Unstitching the Banner Saga

Much like The Lord of the Rings, The Banner Saga trilogy charts a species-diverse group’s splintered journey across a detailed fantasy world, as the forces of world-ending evil close in. But this time you play as each of the lead characters, making decisions which will change the course of that journey permanently, determining who lives, who dies, and what they experience in-between. Then, at the end of all three instalments, if the sum of your decisions is found wanting, you’ll fail to stop the world ending. So you better choose carefully.

The reason The Banner Saga’s choice-points are so constantly engaging is because almost every one of them has some sort of implied stakes. A few drunk men and a wagon of supplies tumble off a cliff. Do you move on? Do you order a group of warriors to start constructing a winch to retrieve the supplies and bodies? Or do you send a hero down there to haul it all back up? Moving on may lower morale and sacrifice the supplies, but could save time.

The winch will probably cost time and resources, and you may get attacked while building it, but it seems a safer way to retrieve things. Send your hero solo, and he may succeed, but it also leaves him vulnerable at the cliff’s base and there are giant bears in the area, so you could lose him permanently. There’s always a myriad of competing potential good and bad outcomes to consider to a given course of action, and you never know how it’ll play out. There’s almost no randomness here, but the writers don’t shy away from unexpected consequences.

This is all no easy feat, and is specifically enabled by the writing’s tightly woven relationship to a variety of interconnected gameplay features, such as chess-like hero battles; currencies like ‘Renown’, supplies, and your caravan’s supply of people; and more abstract systems like time limits and your party’s level of morale. Take a look at the diagram opposite to get a taste of the ways in which the story’s choices are given weight and consequences by a supporting cast of game mechanics.

A classic The Banner Saga life-or-death choice. It’s asking a moral question, and answers will have both expected and unexpected effects on other mechanics.

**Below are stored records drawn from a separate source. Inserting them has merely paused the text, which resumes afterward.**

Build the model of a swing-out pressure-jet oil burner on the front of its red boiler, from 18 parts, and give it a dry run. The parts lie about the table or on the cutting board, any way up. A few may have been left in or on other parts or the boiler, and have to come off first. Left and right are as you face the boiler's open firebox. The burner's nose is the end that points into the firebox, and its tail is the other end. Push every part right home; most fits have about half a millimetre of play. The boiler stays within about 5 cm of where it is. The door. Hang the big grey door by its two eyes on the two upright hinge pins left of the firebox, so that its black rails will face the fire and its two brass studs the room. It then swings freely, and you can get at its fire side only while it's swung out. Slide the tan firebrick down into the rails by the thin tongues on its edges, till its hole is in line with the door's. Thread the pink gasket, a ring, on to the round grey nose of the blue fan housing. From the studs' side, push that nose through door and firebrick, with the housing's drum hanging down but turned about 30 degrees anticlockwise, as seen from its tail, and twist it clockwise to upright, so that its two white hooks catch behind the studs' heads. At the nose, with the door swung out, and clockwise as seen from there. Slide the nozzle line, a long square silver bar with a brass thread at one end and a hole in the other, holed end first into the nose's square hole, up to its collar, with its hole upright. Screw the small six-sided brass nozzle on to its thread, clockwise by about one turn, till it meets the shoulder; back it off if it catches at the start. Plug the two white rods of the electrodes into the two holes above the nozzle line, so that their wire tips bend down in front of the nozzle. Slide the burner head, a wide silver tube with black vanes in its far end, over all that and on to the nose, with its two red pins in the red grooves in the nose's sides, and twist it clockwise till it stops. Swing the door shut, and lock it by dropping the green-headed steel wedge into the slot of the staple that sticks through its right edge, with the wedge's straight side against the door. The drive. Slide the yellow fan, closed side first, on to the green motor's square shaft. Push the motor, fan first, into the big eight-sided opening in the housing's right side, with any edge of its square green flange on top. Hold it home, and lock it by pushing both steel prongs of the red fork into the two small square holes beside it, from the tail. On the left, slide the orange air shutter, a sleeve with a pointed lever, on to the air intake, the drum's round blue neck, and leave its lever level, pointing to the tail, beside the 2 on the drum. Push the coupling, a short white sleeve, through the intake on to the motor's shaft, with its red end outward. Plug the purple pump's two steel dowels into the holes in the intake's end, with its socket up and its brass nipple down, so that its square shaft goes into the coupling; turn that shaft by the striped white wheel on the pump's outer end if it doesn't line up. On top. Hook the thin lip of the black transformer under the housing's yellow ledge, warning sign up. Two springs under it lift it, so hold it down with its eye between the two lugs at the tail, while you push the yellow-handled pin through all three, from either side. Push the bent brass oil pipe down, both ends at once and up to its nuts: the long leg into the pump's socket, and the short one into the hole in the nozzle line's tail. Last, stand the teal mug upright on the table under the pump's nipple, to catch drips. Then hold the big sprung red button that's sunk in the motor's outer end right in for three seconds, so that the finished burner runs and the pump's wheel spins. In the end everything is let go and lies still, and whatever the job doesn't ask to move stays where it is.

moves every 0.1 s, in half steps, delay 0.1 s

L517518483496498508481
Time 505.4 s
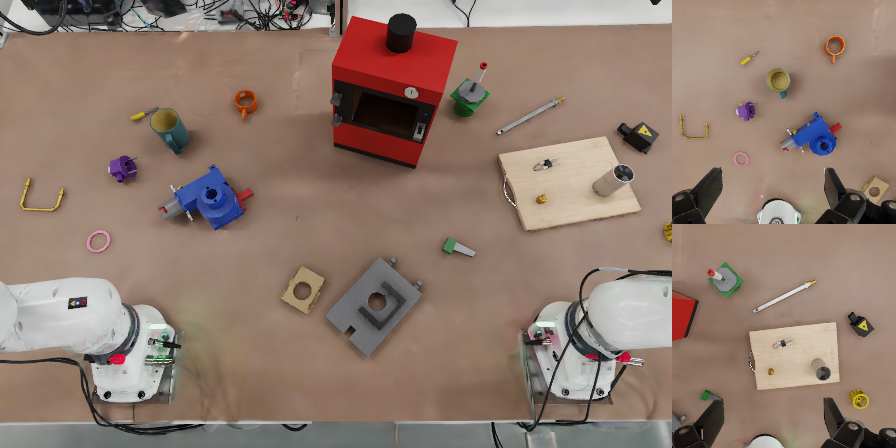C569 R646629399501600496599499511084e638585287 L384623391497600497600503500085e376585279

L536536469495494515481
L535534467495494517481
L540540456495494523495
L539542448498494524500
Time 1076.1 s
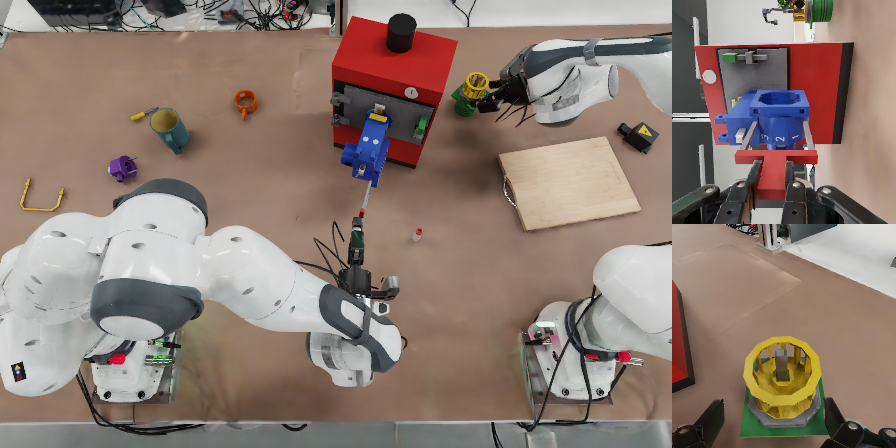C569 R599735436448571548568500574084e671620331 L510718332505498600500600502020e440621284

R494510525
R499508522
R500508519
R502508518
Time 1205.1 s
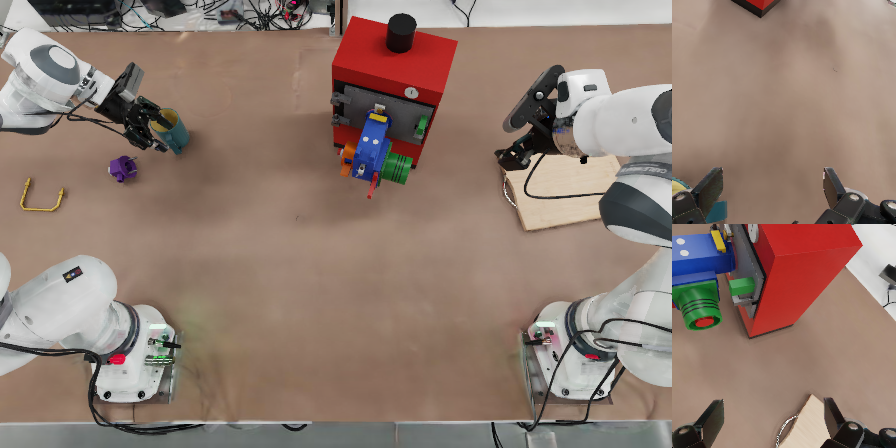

None of these stakes would be worth a damn if The Banner Saga didn’t feature characters worth saving. It’s all a complex way of determining one thing: who lives. Overspending Renown on Items might mean running out of Supplies, which lowers Morale, in turn weakening your Heroes in battle, leading them to get Injured, which means wasting Time recovering, which may result in the bad guys catching up and characters dying. If you didn’t care about the characters and their goals in the first place, it wouldn’t matter. But my takeaway is this: if writing a lengthy interactive fiction, consider adding a small web of different narrative ‘currencies’ and gameplay resources, and at least some basic relationships between them. Then, once good characters are introduced, your handful of interlocking mechanics will mean that, by liberally sprinkling resource or currency consequences onto outcomes, every choice can be a subtle, nuanced, and engaging dilemma.

Banner Saga relationships

The Weave

The diagram above is the sum of my investigation, and is worth reading to appreciate the complexity this game pulls off. Down the left side, we have various gameplay features, such as Heroes, Battles, Supplies, and Time. Each feature is followed by a description of what it is and/or how it relates to other features. On the right, we have a node representing the game’s narrative choices. But the really interesting part is what happens between the features and the story, so I’ve mapped all the relationships out and labelled them with what can happen. Each feature has two arrows describing its relationship with the story: one going from left to right, showing how the feature can affect the story and what choice options are available; and one going from right to left, showing how narrative decisions made by the player can affect that feature.